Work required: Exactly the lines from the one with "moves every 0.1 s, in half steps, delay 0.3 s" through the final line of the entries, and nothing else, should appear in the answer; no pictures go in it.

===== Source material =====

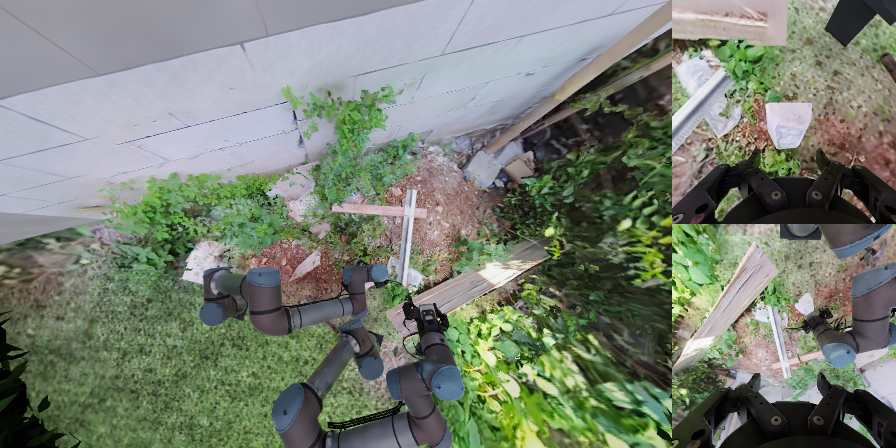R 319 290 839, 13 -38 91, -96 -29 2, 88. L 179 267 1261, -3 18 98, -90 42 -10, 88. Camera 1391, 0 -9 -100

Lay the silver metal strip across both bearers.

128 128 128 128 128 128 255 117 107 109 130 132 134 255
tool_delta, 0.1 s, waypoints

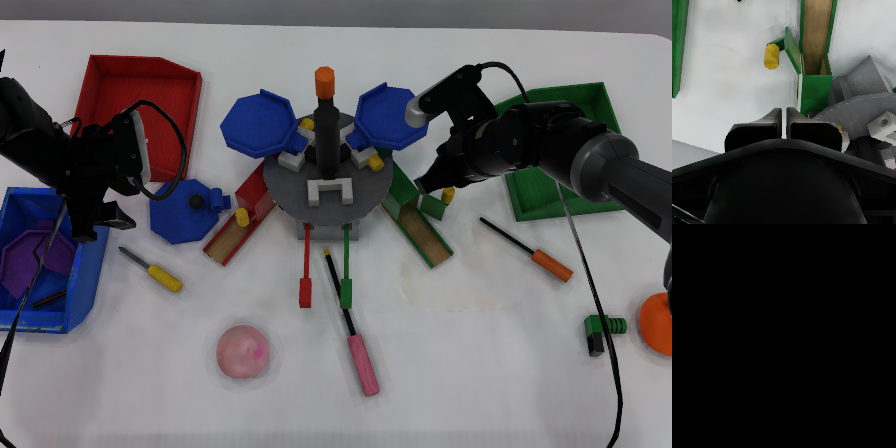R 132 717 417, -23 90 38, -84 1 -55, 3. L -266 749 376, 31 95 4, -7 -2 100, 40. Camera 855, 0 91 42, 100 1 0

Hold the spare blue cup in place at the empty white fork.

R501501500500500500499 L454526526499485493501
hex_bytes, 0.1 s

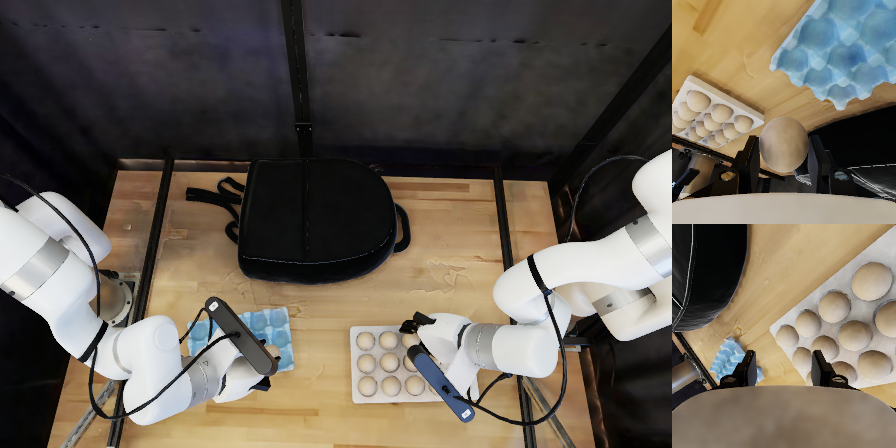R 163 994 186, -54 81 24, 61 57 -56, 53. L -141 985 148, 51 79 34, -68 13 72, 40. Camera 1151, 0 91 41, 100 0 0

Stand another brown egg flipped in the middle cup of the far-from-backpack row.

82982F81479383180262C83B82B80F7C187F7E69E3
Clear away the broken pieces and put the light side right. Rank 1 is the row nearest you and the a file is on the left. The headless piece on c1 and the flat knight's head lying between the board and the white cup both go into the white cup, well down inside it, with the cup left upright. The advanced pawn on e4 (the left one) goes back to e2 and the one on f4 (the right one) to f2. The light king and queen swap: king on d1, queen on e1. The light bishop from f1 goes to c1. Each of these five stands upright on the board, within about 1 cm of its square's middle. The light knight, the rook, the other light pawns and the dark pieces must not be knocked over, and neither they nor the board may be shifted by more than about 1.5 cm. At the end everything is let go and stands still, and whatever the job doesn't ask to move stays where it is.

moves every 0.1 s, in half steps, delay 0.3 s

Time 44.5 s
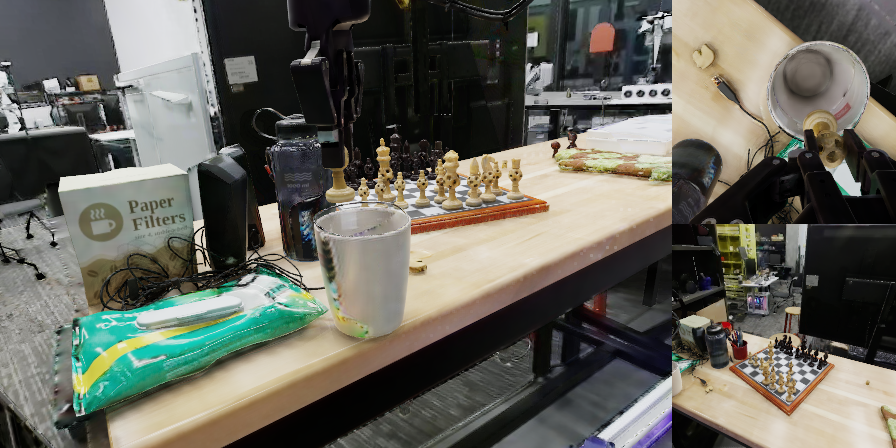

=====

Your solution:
moves every 0.1 s, in half steps, delay 0.3 s

Time 44.5 s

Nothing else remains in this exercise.